Results:  These cases suggest that amikacin and low-dose gentamicin, similar to gentamicin sulfate at a dose of 0.4 mg, can cause macular infarction. The causative dose cannot be ascertained in any of the cases, but doses were prepared by hospital pharmacists using typewritten protocols, a practice that helps to prevent dilution errors. Several of these cases differ from previously reported cases of aminoglycoside toxicity in that the involvement of the macula was quite discrete. Most of the patients suffered severe visual loss, but two patients, in whom most of the nonperfusion was adjacent to the macula and in whom some of the perifoveal capillaries were spared, recovered 20/50 visual acuity.

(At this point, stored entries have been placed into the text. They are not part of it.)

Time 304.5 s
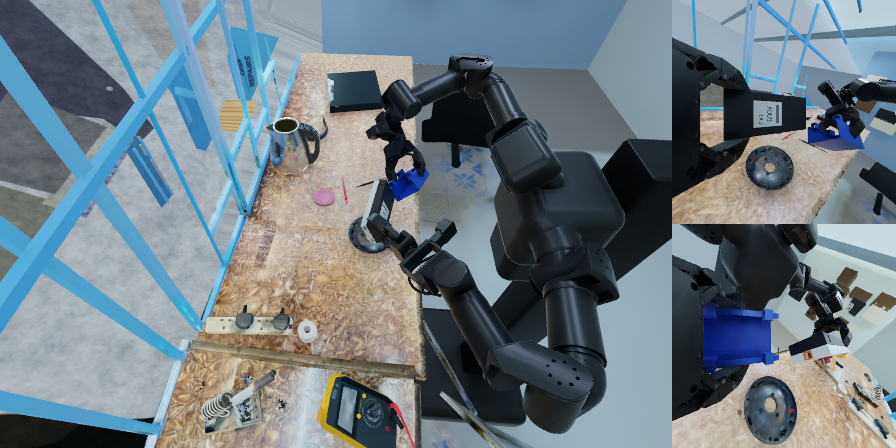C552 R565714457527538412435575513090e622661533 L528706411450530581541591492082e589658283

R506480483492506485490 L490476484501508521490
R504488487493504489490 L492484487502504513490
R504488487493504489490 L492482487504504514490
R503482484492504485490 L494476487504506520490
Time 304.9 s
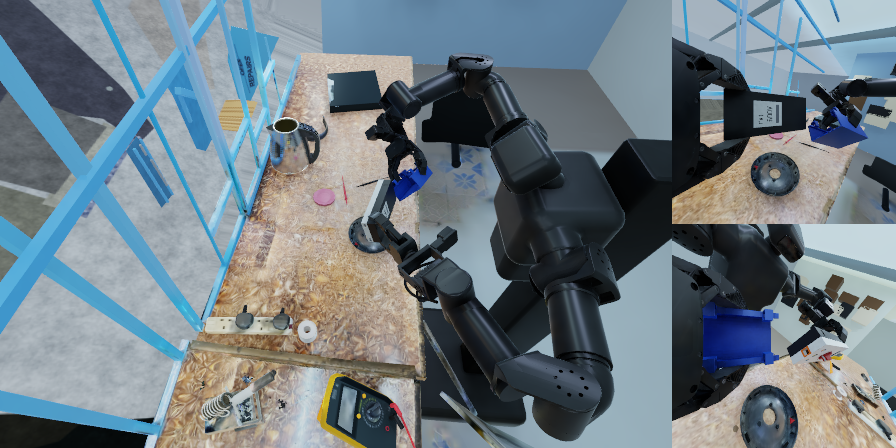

Conclusions:  These cases emphasize the potential hazards of the intravitreous use of aminoglycosides. A toxic reaction can occur even when injection of low doses is intended and precautions are made to avoid dilution errors. A localized increase in concentration in dependent areas of the retina may play a role in aminoglycoside toxicity. If some of the perifoveal capillaries are spared, retention of some central vision is possible. Consideration should be given to substituting ceftazidime for aminoglycosides for the treatment and prophylaxis of endophthalmitis.